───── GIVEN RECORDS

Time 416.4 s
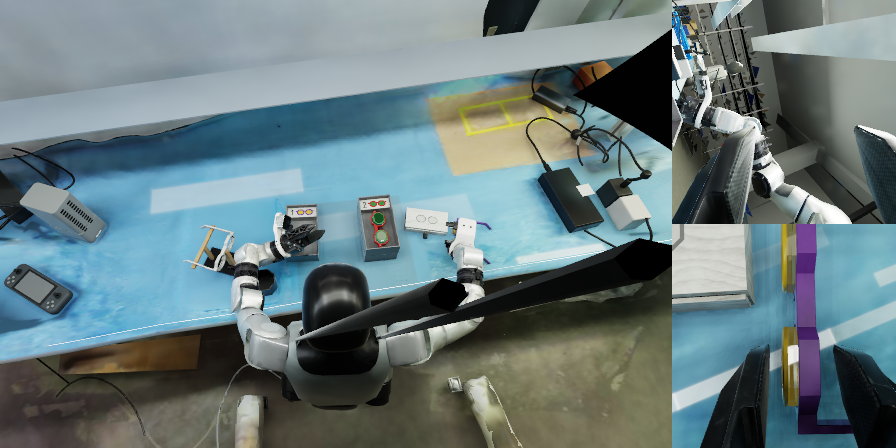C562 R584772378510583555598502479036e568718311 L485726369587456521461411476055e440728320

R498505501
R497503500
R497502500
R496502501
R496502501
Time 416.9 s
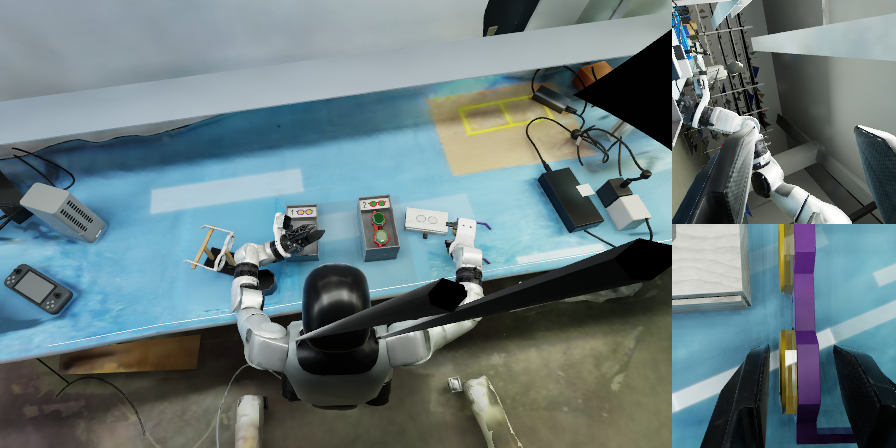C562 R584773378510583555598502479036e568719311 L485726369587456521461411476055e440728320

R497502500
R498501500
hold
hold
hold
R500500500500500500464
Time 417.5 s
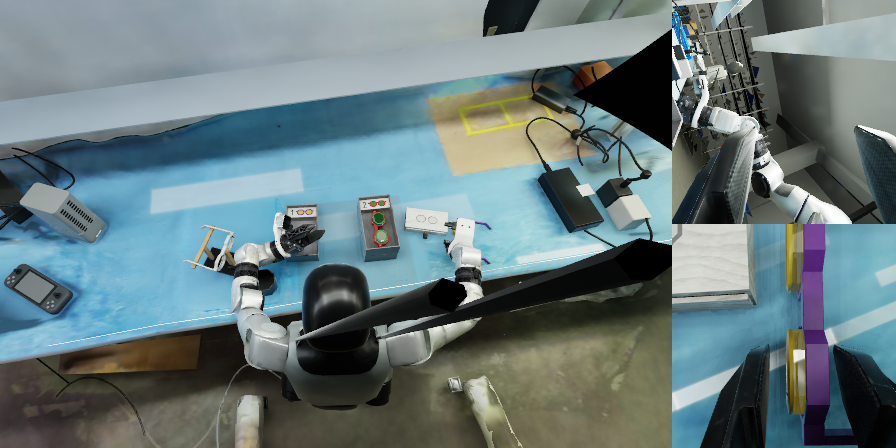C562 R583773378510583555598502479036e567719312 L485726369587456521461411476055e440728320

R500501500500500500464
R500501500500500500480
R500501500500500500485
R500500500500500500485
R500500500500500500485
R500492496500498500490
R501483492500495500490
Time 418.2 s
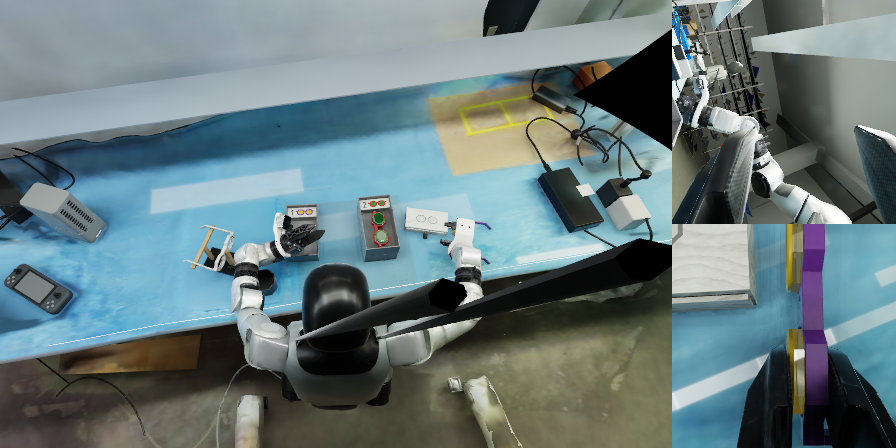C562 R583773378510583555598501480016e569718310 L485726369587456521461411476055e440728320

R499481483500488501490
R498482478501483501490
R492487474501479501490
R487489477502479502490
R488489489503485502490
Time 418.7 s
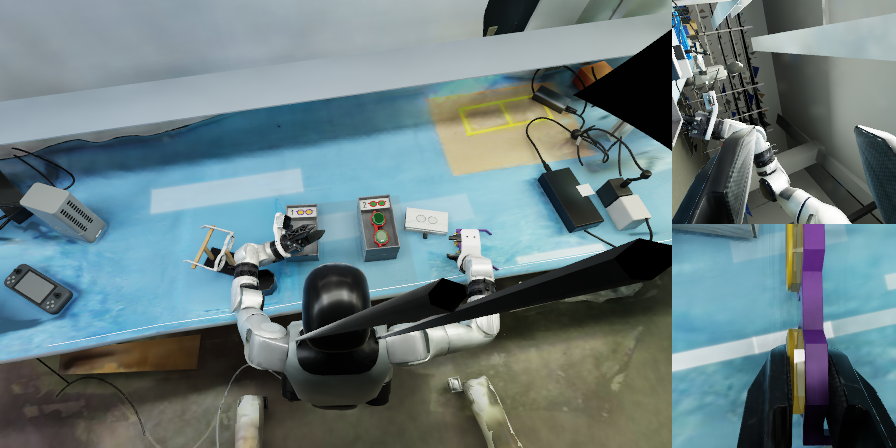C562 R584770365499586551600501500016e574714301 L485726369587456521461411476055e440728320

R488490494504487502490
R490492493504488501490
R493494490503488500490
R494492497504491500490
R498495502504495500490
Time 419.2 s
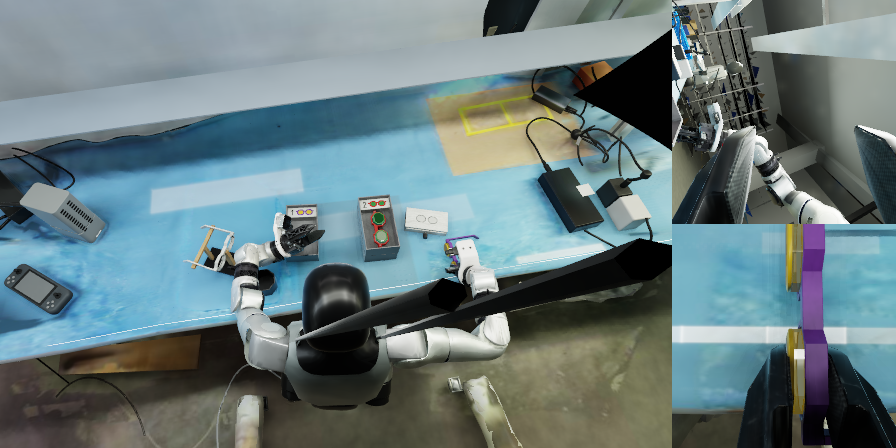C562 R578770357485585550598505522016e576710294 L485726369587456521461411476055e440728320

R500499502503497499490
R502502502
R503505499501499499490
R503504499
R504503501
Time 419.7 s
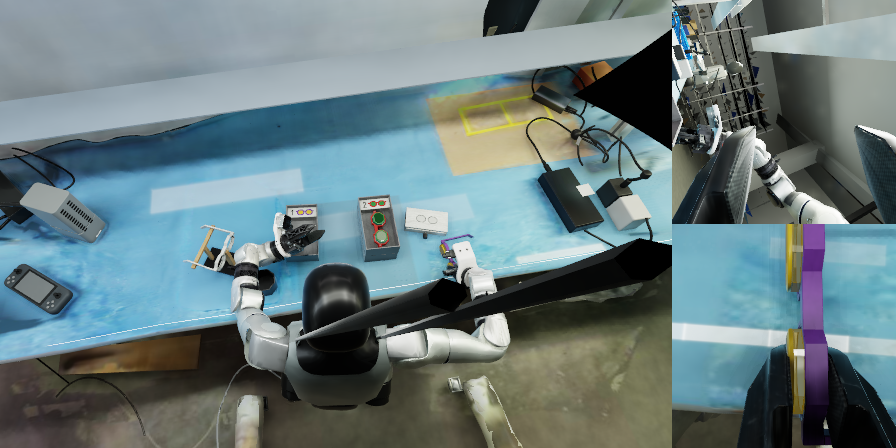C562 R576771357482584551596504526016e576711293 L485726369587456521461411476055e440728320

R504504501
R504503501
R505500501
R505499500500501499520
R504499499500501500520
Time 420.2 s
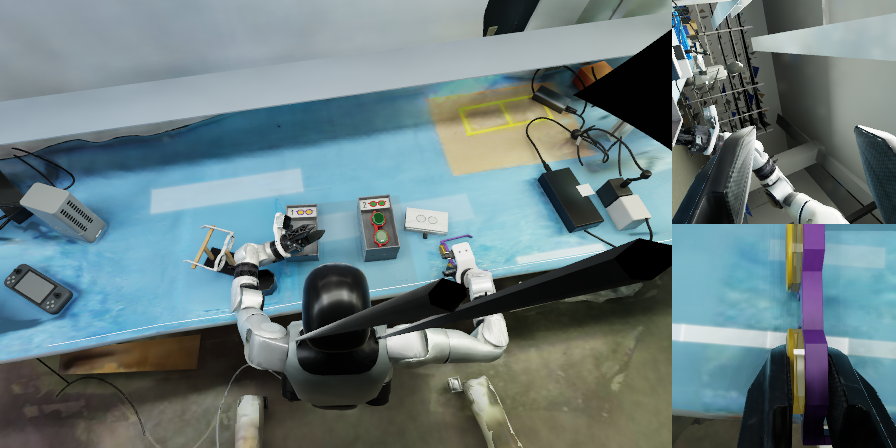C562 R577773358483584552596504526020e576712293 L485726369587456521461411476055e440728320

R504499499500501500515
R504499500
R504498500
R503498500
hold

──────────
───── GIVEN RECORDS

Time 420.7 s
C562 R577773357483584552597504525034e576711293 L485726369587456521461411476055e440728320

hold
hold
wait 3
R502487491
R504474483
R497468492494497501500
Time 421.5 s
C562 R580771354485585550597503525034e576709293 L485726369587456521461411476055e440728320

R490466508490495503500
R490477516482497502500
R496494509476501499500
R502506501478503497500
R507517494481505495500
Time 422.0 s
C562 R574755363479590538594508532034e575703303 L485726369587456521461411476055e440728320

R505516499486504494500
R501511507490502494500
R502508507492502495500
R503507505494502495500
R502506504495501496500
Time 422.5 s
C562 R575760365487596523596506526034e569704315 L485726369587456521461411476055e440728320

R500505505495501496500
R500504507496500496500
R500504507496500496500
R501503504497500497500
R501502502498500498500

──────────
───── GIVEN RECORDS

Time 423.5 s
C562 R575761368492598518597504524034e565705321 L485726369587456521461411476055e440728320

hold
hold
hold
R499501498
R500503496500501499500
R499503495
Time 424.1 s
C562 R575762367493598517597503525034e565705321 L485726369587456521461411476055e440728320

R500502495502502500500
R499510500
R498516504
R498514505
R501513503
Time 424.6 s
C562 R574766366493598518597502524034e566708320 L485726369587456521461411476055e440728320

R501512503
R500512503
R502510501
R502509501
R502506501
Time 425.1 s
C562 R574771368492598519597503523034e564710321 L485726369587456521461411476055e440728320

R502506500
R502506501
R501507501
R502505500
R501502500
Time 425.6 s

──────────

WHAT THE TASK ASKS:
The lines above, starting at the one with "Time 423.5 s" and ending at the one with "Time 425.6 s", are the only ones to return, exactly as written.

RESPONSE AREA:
Time 423.5 s
C562 R575761368492598518597504524034e565705321 L485726369587456521461411476055e440728320

hold
hold
hold
R499501498
R500503496500501499500
R499503495
Time 424.1 s
C562 R575762367493598517597503525034e565705321 L485726369587456521461411476055e440728320

R500502495502502500500
R499510500
R498516504
R498514505
R501513503
Time 424.6 s
C562 R574766366493598518597502524034e566708320 L485726369587456521461411476055e440728320

R501512503
R500512503
R502510501
R502509501
R502506501
Time 425.1 s
C562 R574771368492598519597503523034e564710321 L485726369587456521461411476055e440728320

R502506500
R502506501
R501507501
R502505500
R501502500
Time 425.6 s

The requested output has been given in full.